Daily Market Update - June 25, 2014

Life insurance set to grow as economies recover… Environment is a ‘ticking time bomb’ of risk… US government agency may sue insurers... Australians buying more insurance... And the insurance firm boss who knows how to party…

Economic recovery to boost life insurance business
As advanced economies continue to recover, the life insurance sector will grow, according to the world’s second largest reinsurer. Swiss Re says that last year the value of policies dropped in developed countries, especially in the US, but that with employment figures improving things will begin to improve. Emerging markets did see growth in 2013 and Swiss Re believe that will continue, and pick up pace, especially in India and China.
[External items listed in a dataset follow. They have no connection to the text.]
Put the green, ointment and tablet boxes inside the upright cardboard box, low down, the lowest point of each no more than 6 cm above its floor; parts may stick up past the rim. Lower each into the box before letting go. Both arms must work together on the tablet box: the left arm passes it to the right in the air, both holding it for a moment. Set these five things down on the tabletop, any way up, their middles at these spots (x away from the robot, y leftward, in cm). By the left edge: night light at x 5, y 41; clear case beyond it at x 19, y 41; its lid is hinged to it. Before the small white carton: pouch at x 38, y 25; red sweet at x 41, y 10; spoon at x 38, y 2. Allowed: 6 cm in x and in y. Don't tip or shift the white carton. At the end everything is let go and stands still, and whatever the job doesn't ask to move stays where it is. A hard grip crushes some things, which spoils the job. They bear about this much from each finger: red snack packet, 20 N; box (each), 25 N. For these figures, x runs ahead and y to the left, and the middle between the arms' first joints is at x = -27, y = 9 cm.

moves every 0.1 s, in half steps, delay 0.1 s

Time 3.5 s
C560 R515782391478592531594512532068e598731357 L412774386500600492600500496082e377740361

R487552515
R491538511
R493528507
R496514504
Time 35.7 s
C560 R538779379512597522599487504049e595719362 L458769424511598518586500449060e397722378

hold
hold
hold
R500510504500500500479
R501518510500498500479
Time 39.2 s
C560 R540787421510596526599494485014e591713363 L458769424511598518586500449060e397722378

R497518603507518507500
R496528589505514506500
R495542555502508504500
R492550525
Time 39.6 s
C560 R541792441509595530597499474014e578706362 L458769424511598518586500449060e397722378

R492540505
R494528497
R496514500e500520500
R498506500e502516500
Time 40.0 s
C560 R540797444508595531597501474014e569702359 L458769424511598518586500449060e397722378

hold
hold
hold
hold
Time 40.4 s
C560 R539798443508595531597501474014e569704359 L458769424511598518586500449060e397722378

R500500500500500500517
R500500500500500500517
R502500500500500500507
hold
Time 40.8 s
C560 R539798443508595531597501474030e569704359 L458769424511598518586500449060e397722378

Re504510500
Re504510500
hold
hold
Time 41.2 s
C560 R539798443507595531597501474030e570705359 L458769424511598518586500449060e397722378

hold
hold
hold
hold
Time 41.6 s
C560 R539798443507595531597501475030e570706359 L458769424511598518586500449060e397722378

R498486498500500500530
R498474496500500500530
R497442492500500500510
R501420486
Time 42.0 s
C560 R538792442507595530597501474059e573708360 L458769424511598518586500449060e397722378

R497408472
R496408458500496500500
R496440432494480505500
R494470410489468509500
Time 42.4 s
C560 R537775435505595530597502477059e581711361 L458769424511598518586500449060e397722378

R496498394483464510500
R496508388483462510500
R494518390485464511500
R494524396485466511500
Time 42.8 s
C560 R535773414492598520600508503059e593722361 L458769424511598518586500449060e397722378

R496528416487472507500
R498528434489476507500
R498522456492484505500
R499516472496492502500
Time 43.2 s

Non-life insurance is also expected to see global growth, with the emerging markets again seeing more rapid increases.
 
Global strategy for environmental risk – the ticking timebomb
The increase in globalisation is creating growing risk from situations that would once not have been a consideration for most businesses. Research from RSA, WWF and PwC says that environmental risk is a ‘ticking time bomb’ that needs a global management strategy. The report highlights cases where an environmental crisis in one part of the world creates a ripple effect along supply chains which damages multiple businesses with losses of billions of dollars. The researchers point to the example of the economic crisis; not an environmental issue but a stark example of how systemic weakness is a huge risk. Read the full story.
 
US government watchdog recommends action against insurers
A US government agency is in favor of legal action being taken against insurance companies due to allegations that state-controlled mortgage insurers Fannie Mae and Freddie Mac may have been overcharged for insurance. The Inspector General’s Office of the Federal Housing Finance Agency says that two insurance companies and their subsidiaries may have colluded with intermediaries resulting in overpriced insurance.  The overpricing is said to be in the region of $158 million in 2012 alone. Read the full story.
 
Australians buying more life insurance
More Australians are buying life insurance policies according to new figures. The TAL Australian Financial Protection Index has seen a rise of 38 per cent year on year, with the 35-49 year old ‘generation X’ demographic creating the most growth. These are typically those with more at risk; bigger families, mortgage and a higher wage. As well as life policies, there has been increase in critical illness and income protection. Despite the growth, there is still plenty of room in the market, with many Australians believing they are underinsured and 20 per cent having no life insurance. Read the full story.
 
Insurance firm party cost half a million
We all enjoy an office party, but not all are as rich as this one. The boss of UK insurance company Admiral has entertained staff with an event costing £500,000 ($847,000). With a stadium decked out in Alice in Wonderland and Harry Potter themes, jazz bands, jugglers and a zip wire, this was the staff party of the year. Fun loving CEO Henry Engelhardt, originally from Chicago, provided free food and drinks for his 5000 staff  and the night was topped off by a performance from Simon Cowell protégé Olly Murs. Read the full story.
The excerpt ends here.